How do Diffusion models work?

Diffusion

Diffusion models get their name from the chemical process of diffusion. In the chemical process, an area of highly concentrated molecules diffuses or spreads out in space. If we think of our set of meaningful, non-noisy images in say 128x128 pixels as a tight cluster in a 16,384 dimension space, we can diffuse the image across the space by adding some random noise to it until it is just a noisy entry in our 16,384 dimension space.

Why is that useful for image generation? Well diffusion models actually learn how to reverse this diffusion process and give us a sensical 128x128 image even though we may start out in some random location in our 16,384 hypercube.

Our Diffusion model has a forward pass to slowly add noise, and then a backward pass to slowly predict the noise and remove it.

Forward Process

In our forward process, we take in the image and the time step and generate an even noisier image by adding noise from a standard normal gaussian distribution. We do this for many timestamps, until the image is completely noise.

Luckily, we can precompute the noise amount for every time-step, so we do not have to iteratively sample these and can generate a noisy image from any random timestamp we wish for training. So in practice, we don’t even do the forward piece, since we can just generate our noisy image during our train loop.

Backward Pass

This is where we do our learning, we feed in an image and a time t. We then generate some random noise in the shape of our desired image— Zt — and run it through a U-Net to predict the noise we can remove to take Zt to Zt-1. We will train for lots and lots of different t so that our U-Net will learn how to take away a little bit of noise no matter where our input falls on the image to noise spectrum. Then, we will be able to be call our model over and over again to de-noise the image bit by bit from Zt (completely noisy) to Z0 (a sensible image).

Model Architecture

Time Embedding

To input our time steps into training, we use a positional encoding. Positional encodings are really great when we need to add some sort of attention module to our network (which we will).
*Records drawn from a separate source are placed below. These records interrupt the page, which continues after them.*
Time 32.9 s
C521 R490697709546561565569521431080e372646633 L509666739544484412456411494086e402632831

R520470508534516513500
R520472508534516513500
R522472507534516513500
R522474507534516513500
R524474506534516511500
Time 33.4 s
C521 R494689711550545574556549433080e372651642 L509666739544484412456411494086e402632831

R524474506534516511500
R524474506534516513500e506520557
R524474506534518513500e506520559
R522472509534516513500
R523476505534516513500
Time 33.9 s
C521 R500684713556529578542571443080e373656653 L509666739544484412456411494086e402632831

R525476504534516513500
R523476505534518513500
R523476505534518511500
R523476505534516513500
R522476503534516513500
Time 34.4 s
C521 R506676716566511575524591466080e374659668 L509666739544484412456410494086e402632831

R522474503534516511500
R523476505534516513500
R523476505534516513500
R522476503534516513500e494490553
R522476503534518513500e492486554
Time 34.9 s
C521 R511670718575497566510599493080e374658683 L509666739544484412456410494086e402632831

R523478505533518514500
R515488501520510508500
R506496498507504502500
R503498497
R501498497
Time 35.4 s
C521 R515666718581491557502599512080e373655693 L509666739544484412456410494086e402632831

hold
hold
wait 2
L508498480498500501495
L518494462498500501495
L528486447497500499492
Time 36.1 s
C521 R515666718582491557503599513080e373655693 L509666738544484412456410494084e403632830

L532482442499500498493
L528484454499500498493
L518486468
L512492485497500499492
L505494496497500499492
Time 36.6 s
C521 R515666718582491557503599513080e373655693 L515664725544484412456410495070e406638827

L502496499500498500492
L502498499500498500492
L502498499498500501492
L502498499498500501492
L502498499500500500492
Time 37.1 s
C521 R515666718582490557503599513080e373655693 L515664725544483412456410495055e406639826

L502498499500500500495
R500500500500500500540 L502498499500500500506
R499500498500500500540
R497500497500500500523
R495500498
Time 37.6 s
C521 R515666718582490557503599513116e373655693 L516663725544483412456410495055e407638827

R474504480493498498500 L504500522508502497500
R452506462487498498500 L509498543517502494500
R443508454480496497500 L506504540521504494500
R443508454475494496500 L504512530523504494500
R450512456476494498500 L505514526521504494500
Positional encodings have periodicity for attention. Since the cos and sine functions are repetitive, it makes it very easy for position n to pay attention to position n+k where k is the phase full phase shift of sin or cosine. These functions are also nicely constrained between -1 and 1 which allows for consistently sized values. If we didn’t use sin and cos, then some of the later embedding values would be much smaller than the earlier ones.

UNet

Our UNet will be a classic UNet structure with some multi-head attention blocks. We have three types of blocks: Down, Mid and Up each of these blocks can be repeated multiple times. Down blocks down sample the image resolution while increasing the number of channels, mid blocks maintain consistent size and allow our model to learn more at the lower dimension latent space, and up blocks reduce our number of channels but upscale the image back to our original resolution. The only caveat is that the up and down blocks must be repeated the same amount of times because they have residual connections (the red lines) between corresponding Up and Down blocks.

Down Blocks

In our Down Blocks, we preform two simple convolution blocks and save the outputs to use as residual connections for our corresponding UpBlocks later. In between the convolutions, we inject our time embeddings in. We then pass our data through a MultiHeadAttention block — which will create more contextually aware data — and finally downsample using another convolution layer.

Mid Blocks

In our UNet’s bottleneck, we have a convolution block followed by an attention block and finally another convolution block. Like the DownBlock, the convolution block is two convolutions with the time embeddings injected in-between. None of these convolution blocks do any downsampling so our feature maps remain the same size as they were on input.

Up Blocks

Our Up Blocks will concat their corresponding Down blocks residual feature maps to the data. We then go through one convolution layer (with the time embedding injection) and one attention layer and then up sample using a Conv2DTranspose Layer.

Code

Noise Scheduler

We need to add different amounts of noise depending on our sampled time step. We will encapsulate this logic in its own class.

import torch


device = torch.device('cuda' if torch.cuda.is_available() else 'cpu')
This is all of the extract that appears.